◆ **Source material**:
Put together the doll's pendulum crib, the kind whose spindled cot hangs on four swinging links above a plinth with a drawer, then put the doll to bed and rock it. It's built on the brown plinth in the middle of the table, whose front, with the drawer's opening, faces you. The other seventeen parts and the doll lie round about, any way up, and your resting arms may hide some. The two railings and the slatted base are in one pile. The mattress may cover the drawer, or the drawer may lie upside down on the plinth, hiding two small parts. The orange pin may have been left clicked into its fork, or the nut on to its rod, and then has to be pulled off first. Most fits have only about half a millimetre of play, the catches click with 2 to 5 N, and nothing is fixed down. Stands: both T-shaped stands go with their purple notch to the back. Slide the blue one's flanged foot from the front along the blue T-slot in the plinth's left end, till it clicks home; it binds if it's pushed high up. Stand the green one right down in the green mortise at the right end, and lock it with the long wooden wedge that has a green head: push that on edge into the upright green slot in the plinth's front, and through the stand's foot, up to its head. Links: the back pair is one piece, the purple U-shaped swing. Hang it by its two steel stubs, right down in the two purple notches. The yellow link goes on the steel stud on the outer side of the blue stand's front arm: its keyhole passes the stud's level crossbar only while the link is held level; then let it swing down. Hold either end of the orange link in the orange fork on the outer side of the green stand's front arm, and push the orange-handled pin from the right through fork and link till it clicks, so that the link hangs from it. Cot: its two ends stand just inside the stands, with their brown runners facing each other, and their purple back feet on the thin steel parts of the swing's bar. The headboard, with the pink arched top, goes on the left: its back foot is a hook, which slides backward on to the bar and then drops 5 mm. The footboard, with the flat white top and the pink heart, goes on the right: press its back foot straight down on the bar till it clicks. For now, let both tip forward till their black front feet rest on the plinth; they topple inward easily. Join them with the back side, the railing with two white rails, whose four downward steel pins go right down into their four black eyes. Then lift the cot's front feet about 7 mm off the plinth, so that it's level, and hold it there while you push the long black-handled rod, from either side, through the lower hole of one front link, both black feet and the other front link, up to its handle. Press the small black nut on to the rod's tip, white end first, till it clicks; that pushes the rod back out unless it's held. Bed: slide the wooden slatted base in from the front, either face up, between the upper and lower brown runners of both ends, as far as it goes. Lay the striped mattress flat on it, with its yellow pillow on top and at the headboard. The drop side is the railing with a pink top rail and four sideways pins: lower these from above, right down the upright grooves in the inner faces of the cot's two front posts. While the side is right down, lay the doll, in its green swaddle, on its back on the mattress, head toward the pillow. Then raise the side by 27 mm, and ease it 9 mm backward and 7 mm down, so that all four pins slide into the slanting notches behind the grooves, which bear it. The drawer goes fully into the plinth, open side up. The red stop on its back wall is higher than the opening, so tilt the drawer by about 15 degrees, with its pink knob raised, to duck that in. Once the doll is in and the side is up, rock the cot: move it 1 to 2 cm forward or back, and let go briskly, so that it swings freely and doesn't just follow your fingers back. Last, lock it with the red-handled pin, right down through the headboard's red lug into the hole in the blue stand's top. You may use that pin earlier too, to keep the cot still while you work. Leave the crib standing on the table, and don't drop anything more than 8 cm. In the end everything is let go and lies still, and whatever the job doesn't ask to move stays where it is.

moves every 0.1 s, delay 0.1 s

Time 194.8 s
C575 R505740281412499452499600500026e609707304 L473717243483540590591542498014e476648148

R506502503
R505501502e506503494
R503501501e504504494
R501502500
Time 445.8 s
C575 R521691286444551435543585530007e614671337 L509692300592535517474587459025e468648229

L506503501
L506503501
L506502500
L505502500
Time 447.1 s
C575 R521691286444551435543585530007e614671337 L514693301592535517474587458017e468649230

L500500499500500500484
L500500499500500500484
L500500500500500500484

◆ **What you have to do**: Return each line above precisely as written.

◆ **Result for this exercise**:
Put together the doll's pendulum crib, the kind whose spindled cot hangs on four swinging links above a plinth with a drawer, then put the doll to bed and rock it. It's built on the brown plinth in the middle of the table, whose front, with the drawer's opening, faces you. The other seventeen parts and the doll lie round about, any way up, and your resting arms may hide some. The two railings and the slatted base are in one pile. The mattress may cover the drawer, or the drawer may lie upside down on the plinth, hiding two small parts. The orange pin may have been left clicked into its fork, or the nut on to its rod, and then has to be pulled off first. Most fits have only about half a millimetre of play, the catches click with 2 to 5 N, and nothing is fixed down. Stands: both T-shaped stands go with their purple notch to the back. Slide the blue one's flanged foot from the front along the blue T-slot in the plinth's left end, till it clicks home; it binds if it's pushed high up. Stand the green one right down in the green mortise at the right end, and lock it with the long wooden wedge that has a green head: push that on edge into the upright green slot in the plinth's front, and through the stand's foot, up to its head. Links: the back pair is one piece, the purple U-shaped swing. Hang it by its two steel stubs, right down in the two purple notches. The yellow link goes on the steel stud on the outer side of the blue stand's front arm: its keyhole passes the stud's level crossbar only while the link is held level; then let it swing down. Hold either end of the orange link in the orange fork on the outer side of the green stand's front arm, and push the orange-handled pin from the right through fork and link till it clicks, so that the link hangs from it. Cot: its two ends stand just inside the stands, with their brown runners facing each other, and their purple back feet on the thin steel parts of the swing's bar. The headboard, with the pink arched top, goes on the left: its back foot is a hook, which slides backward on to the bar and then drops 5 mm. The footboard, with the flat white top and the pink heart, goes on the right: press its back foot straight down on the bar till it clicks. For now, let both tip forward till their black front feet rest on the plinth; they topple inward easily. Join them with the back side, the railing with two white rails, whose four downward steel pins go right down into their four black eyes. Then lift the cot's front feet about 7 mm off the plinth, so that it's level, and hold it there while you push the long black-handled rod, from either side, through the lower hole of one front link, both black feet and the other front link, up to its handle. Press the small black nut on to the rod's tip, white end first, till it clicks; that pushes the rod back out unless it's held. Bed: slide the wooden slatted base in from the front, either face up, between the upper and lower brown runners of both ends, as far as it goes. Lay the striped mattress flat on it, with its yellow pillow on top and at the headboard. The drop side is the railing with a pink top rail and four sideways pins: lower these from above, right down the upright grooves in the inner faces of the cot's two front posts. While the side is right down, lay the doll, in its green swaddle, on its back on the mattress, head toward the pillow. Then raise the side by 27 mm, and ease it 9 mm backward and 7 mm down, so that all four pins slide into the slanting notches behind the grooves, which bear it. The drawer goes fully into the plinth, open side up. The red stop on its back wall is higher than the opening, so tilt the drawer by about 15 degrees, with its pink knob raised, to duck that in. Once the doll is in and the side is up, rock the cot: move it 1 to 2 cm forward or back, and let go briskly, so that it swings freely and doesn't just follow your fingers back. Last, lock it with the red-handled pin, right down through the headboard's red lug into the hole in the blue stand's top. You may use that pin earlier too, to keep the cot still while you work. Leave the crib standing on the table, and don't drop anything more than 8 cm. In the end everything is let go and lies still, and whatever the job doesn't ask to move stays where it is.

moves every 0.1 s, delay 0.1 s

Time 194.8 s
C575 R505740281412499452499600500026e609707304 L473717243483540590591542498014e476648148

R506502503
R505501502e506503494
R503501501e504504494
R501502500
Time 445.8 s
C575 R521691286444551435543585530007e614671337 L509692300592535517474587459025e468648229

L506503501
L506503501
L506502500
L505502500
Time 447.1 s
C575 R521691286444551435543585530007e614671337 L514693301592535517474587458017e468649230

L500500499500500500484
L500500499500500500484
L500500500500500500484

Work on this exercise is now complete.